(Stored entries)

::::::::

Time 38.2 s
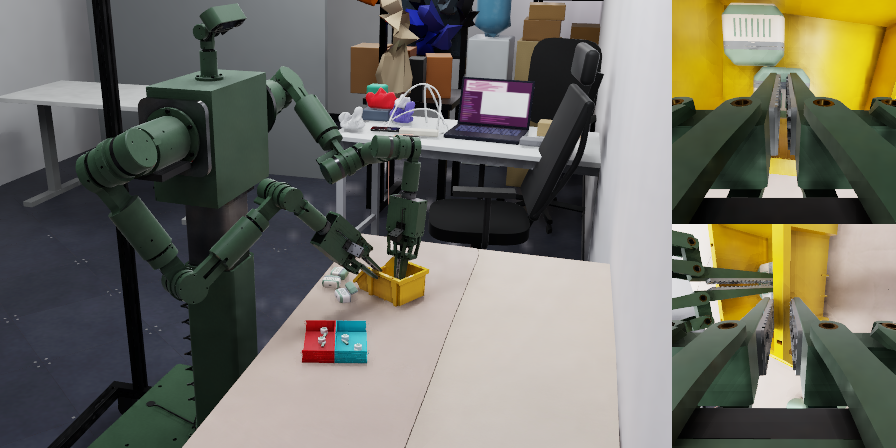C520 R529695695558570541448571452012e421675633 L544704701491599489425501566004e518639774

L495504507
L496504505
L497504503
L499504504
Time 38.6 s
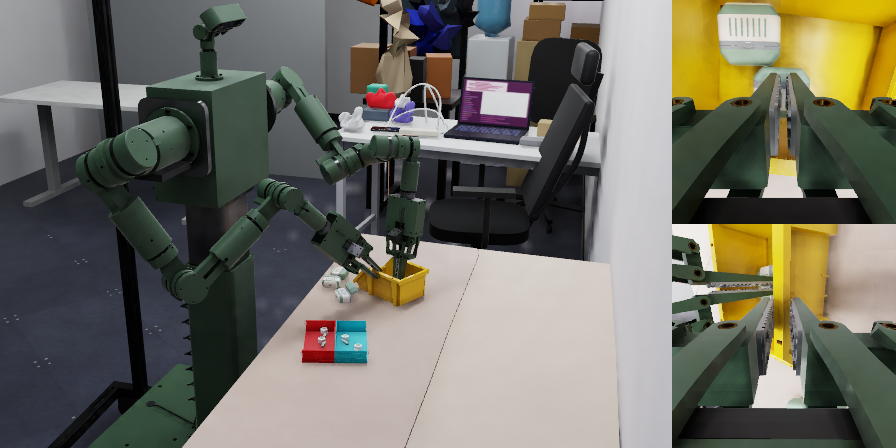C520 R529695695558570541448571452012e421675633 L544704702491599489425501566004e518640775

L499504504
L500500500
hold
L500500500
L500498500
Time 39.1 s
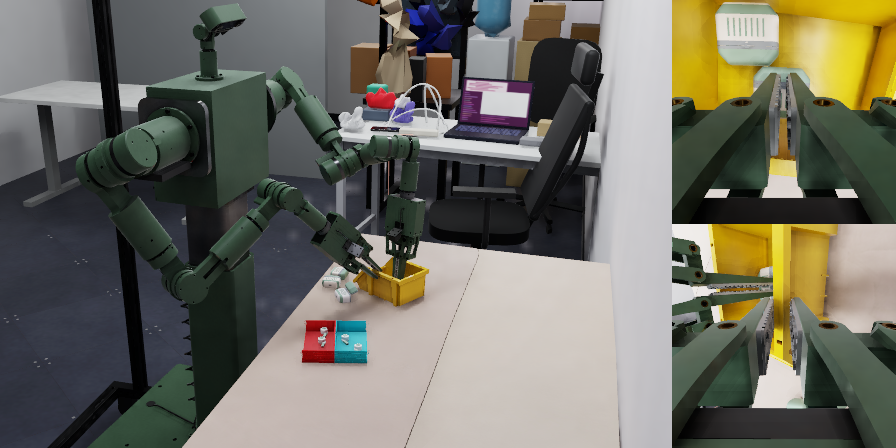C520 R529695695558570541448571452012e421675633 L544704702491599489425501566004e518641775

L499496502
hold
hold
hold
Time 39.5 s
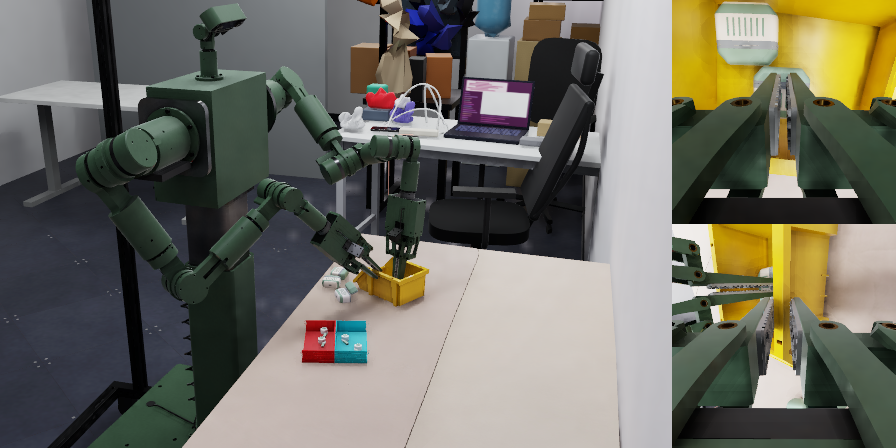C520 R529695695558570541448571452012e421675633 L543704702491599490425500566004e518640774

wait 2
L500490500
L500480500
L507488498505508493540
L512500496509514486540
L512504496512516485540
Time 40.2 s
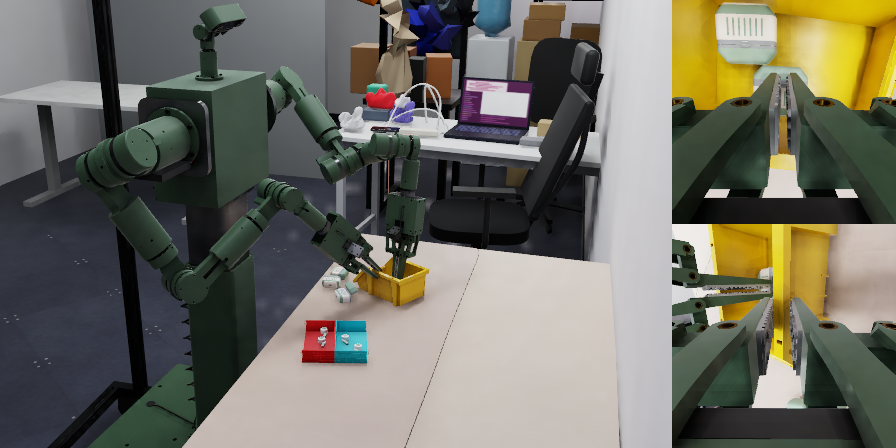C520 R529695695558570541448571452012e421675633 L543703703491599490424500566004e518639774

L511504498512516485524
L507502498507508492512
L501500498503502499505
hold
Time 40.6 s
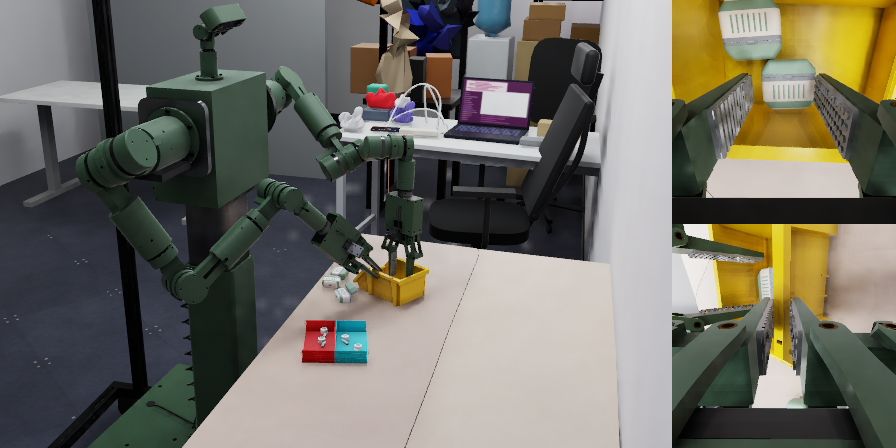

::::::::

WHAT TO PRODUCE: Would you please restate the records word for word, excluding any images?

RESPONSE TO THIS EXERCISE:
Time 38.2 s
C520 R529695695558570541448571452012e421675633 L544704701491599489425501566004e518639774

L495504507
L496504505
L497504503
L499504504
Time 38.6 s
C520 R529695695558570541448571452012e421675633 L544704702491599489425501566004e518640775

L499504504
L500500500
hold
L500500500
L500498500
Time 39.1 s
C520 R529695695558570541448571452012e421675633 L544704702491599489425501566004e518641775

L499496502
hold
hold
hold
Time 39.5 s
C520 R529695695558570541448571452012e421675633 L543704702491599490425500566004e518640774

wait 2
L500490500
L500480500
L507488498505508493540
L512500496509514486540
L512504496512516485540
Time 40.2 s
C520 R529695695558570541448571452012e421675633 L543703703491599490424500566004e518639774

L511504498512516485524
L507502498507508492512
L501500498503502499505
hold
Time 40.6 s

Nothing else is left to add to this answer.